The symptoms are caused by many factors, and they are always dependent on the individual. Factors that affect the symptoms include, for example, the person’s immune defence, risk perceptions, general state of health, lifestyle and social aspects. Due to this, it is possible that only some of the premises’ users develop any symptoms. Some exhibit symptoms even if no contaminants have been discovered in the premises. The causes for these symptoms must always be reviewed by healthcare professionals, so that the person in question can be helped with recovery.

Many different factors can cause very similar symptoms, which is why symptoms alone cannot be used to deduce what is wrong with the building. The starting point for reviewing any indoor air problem must always be sufficiently extensive condition surveys. Many aspects that impact the quality of indoor air can be improved through maintenance and cleaning measures and by ensuring sufficient and functional ventilation.

Indoor air contaminants’ link to illnesses

A risk of an illness is linked to some indoor air contaminants if the exposure to them is extensive and long-term. Unrepaired and especially extensive moisture and microbial damage is are one of the risk factors of developing asthma. Moisture and microbial damage can also increase other respiratory tract symptoms. Any observed damage must be repaired and the causes reviewed, whether people using the building exhibit symptoms or not.

The most common causes related to indoor air causing health hazards and the risk of illness in Finland are

  • fine particles transmitted from outdoor air (risk factors of cardiovascular disease)
  • cigarette smoke (risk factor of cancer, among other illnesses)
  • radon (risk factor of lung cancer)
  • moisture damage (risk factor of asthma).

In addition to the contaminants listed above, asbestos released into indoor air is another risk factor of lung cancer. Increased risk of cancer is also related to PAH compounds in indoor air.
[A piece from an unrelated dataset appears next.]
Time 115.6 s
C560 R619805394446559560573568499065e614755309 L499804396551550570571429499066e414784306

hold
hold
The health effects of all these contaminants are related to the extent and duration of exposure, which means that minor or regular concentrations do not necessarily increase the risk in a notable way when compared to the other risk factors of various illnesses.

Tools for reviewing the indoor air quality and extent of symptoms

The City of Helsinki has the use of various tools and operational models to review the indoor air-related symptoms and experienced indoor air quality, assess the exposure conditions and evaluate the health-related impacts.
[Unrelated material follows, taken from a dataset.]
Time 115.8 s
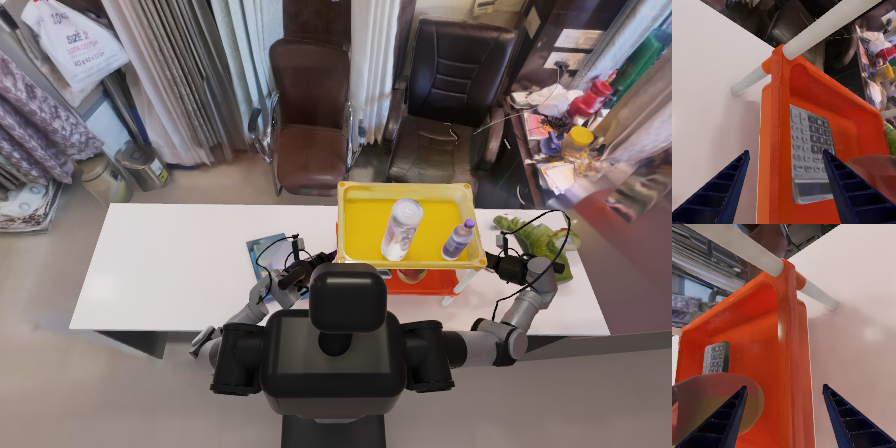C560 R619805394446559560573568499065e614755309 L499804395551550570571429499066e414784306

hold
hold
Condition and indoor air surveys: The experienced indoor air quality and the symptoms exhibited by users can be reviewed with various surveys. These include, among other materials, the condition questionnaire based on the Ministry of the Environment’s condition survey guidebook, the indoor air survey for pupils designed by the Finnish Institute for Health and Welfare, and the workplace indoor climate survey by the Finnish Institute of Occupational Health. However, a sufficiently extensive construction engineering investigation is the primary measure when resolving problem situations related to indoor air, as well as reviewing the potential contaminant sources.
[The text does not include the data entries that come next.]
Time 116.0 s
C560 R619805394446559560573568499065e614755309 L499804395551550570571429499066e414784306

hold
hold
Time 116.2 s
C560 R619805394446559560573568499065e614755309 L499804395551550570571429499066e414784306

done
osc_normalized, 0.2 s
Assessment of exposure conditions: An assessment of exposure conditions can be commissioned as a part of indoor air investigation work. It will be carried out by a building health expert. It is used to review whether the conditions of a building or a individual space therein deviate from the norm. The assessment considers the likelihood, quantity, quality and duration of the potential exposure to contaminants and unfavourable conditions. The classification of exposure condition applied to the assessment is 1) unlikely, 2) possible, 3) likely, and 4) highly likely.

Assessing the significance to health: Assessment of a building’s effects on health will be conducted by a doctor. The assessment is based on evaluating the exposure conditions, and it also considers the health of those using the building (such as their possible symptoms, illnesses and absences). It also considers other aspects related to using the premises (e.g., exposure time, working conditions and the special characteristics of work). There is no one, individual measurement or determination method to reliably assess a building’s impact on health.